Description
Problem
By default cargo
includes everything from the root of the package (or almost, see https://doc.rust-lang.org/cargo/reference/manifest.html?highlight=files#the-exclude-and-include-fields)
This is very nice for archiving purposes by crates.io, it allows example scraping from docs.rs and probably other purposes I haven't encountered, but it has an issue: it makes lots of CI downloads heavier than they need to be.
Looking through the dependencies we use at $work I see around a 100MiB of unused files just counting tests/
, but there are also .github
, benches/
, examples/
and probably more I missed, and we have only ~600 deps out of the 138k crates on crates.io (without even counting all the available versions).
We have a cache to avoid spamming crates.io whenever possible so it's not like we request an extra 100MiB on each CI but still, I don't like putting pressure on it if we can avoid it.
As linked above, https://doc.rust-lang.org/cargo/reference/manifest.html?highlight=files#the-exclude-and-include-fields is intended to help with that but it's not automatic: people need to consider and maintain it for each crate (and from the start, else older versions will still have all the unused files)
Proposed Solution
We may need a way to say to cargo only fetch the absolute necessary to build the crate
. Two issues with that:
- What is the "absolute necessary": probably at least
src/, Cargo.toml, license files, build.rs
? Some-sys
crates may need more - Changing that silently in a backward compatible way is probably hard ? I think it would break the hashes so it could not become the default automatically at the very least.

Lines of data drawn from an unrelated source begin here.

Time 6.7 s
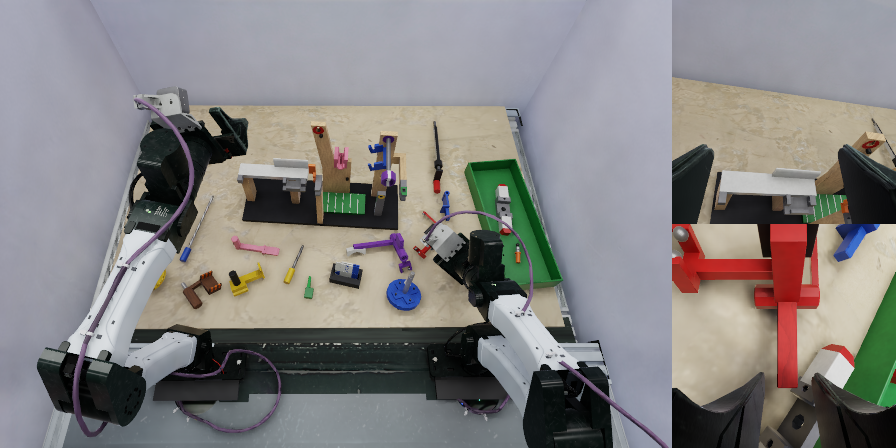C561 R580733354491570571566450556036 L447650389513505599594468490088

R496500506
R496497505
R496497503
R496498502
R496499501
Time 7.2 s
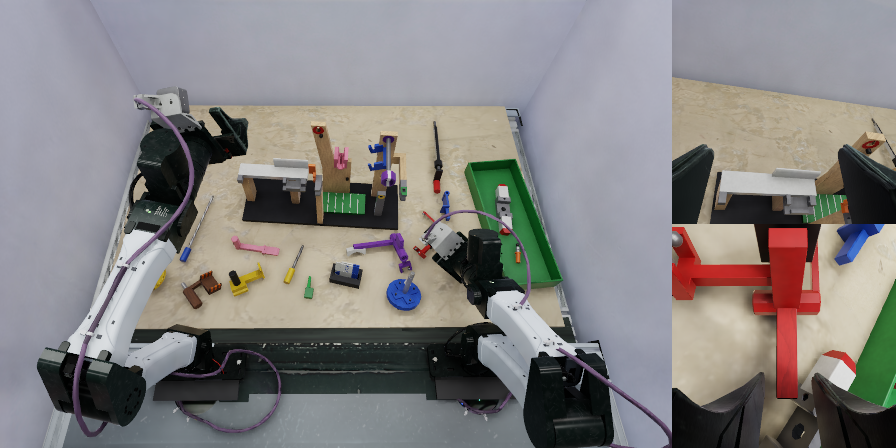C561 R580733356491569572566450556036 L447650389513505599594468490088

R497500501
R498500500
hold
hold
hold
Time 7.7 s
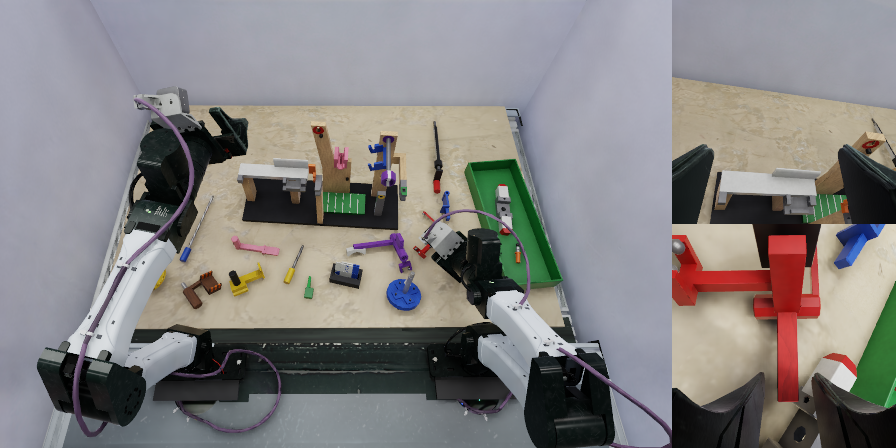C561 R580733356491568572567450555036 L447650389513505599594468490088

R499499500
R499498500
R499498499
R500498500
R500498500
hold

It could take the form of cargo fetch --no-extras
(to be bikeshedded) ?
Notes
Note: I'm excluding binary crates here, but they could easily be included too, if only so cargo install
downloads less if possible, but I don't think binary crates are downloaded as much as library ones.
I also don't know if the benefits would be worth it, since it could mean one of:
- Recomputing the set of files on each download
- Storing two archives of the same crate&version
I have no data saying the bandwidth gains would be enough to offset either the compute or space gains, if anyone knows (the infra team ?) I would be happy to be proven wrong!